Rheumatoid factors (RFs) are autoantibodies against the fragment-crystallizable (Fc) region of IgG. In individuals with hematological diseases such as cryoglobulinemia and certain B cell lymphoma forms, the RFs derived from specific heavy- and light-chain germline pairs, so-called "stereotypic RFs," are frequently produced in copious amounts and form immune complexes with IgG in serum. Of note, many structural details of the antigen recognition mechanisms in RFs are unclear.
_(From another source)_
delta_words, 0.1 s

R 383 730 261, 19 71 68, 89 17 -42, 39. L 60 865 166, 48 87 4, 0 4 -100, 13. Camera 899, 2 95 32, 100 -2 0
Here we report the crystal structure of the RF YES8c derived from the IGHV1-69/IGKV3-20 germline pair, the most common of the stereotypic RFs, in complex with human IgG1-Fc at 2.8 Å resolution. We observed that YES8c binds to the CH2-CH3 elbow in the canonical antigen-binding manner involving a large antigen-antibody interface. On the basis of this observation, combined with mutational analyses, we propose a recognition mechanism common to IGHV1-69/IGKV3-20 RFs: (1) the interaction of the Leu432-His435 region of Fc enables the highly variable complementarity-determining region (CDR)-H3 to participate in the binding, (2) the hydrophobic tip in the CDR-H2 typical of IGHV1-69 antibodies recognizes the hydrophobic patch on Fc, and (3) the interaction of the highly conserved RF light chain with Fc is important for RF activity. These features may determine the putative epitope common to the IGHV1-69/IGKV3-20 RFs. We also showed that some mutations in the binding site of RF increase the affinity to Fc, which may aggravate hematological diseases. Our findings unravel the structural basis for germline-encoded antibody autoreactivity.

Highlights

  • Rheumatoid factors (RFs) are autoantibodies against the fragment-crystallizable (Fc) region of IgG

  • On the basis of this observation, combined with mutational analyses, we propose a recognition mechanism common to IGHV1-69/IGKV3-20 RFs: [1] the interaction of the Leu432–His435 region of Fc enables the highly variable complementarity-determining region (CDR)-H3 to participate in the binding, [2] the hydrophobic tip in the CDR-H2 typical of IGHV1-69 antibodies recognizes the hydrophobic patch on Fc, and [3] the interaction of the highly conserved RF light chain with Fc is important for RF activity

  • In serum from healthy human donors immunized with mismatched red blood cells [12] as well as patients with mixed cryoglobulinemia (MC) caused by hepatitis C virus (HCV) infection [13], mucosa-associated lymphoid tissue–type lymphoma [14], HCV-associated lymphoma [15], and B cell chronic lymphocytic leukemia [16], high frequencies of RFs with combinations of heavy chains and light chains that are from specific germline genes, called “stereotypic RFs”, have been reported [17]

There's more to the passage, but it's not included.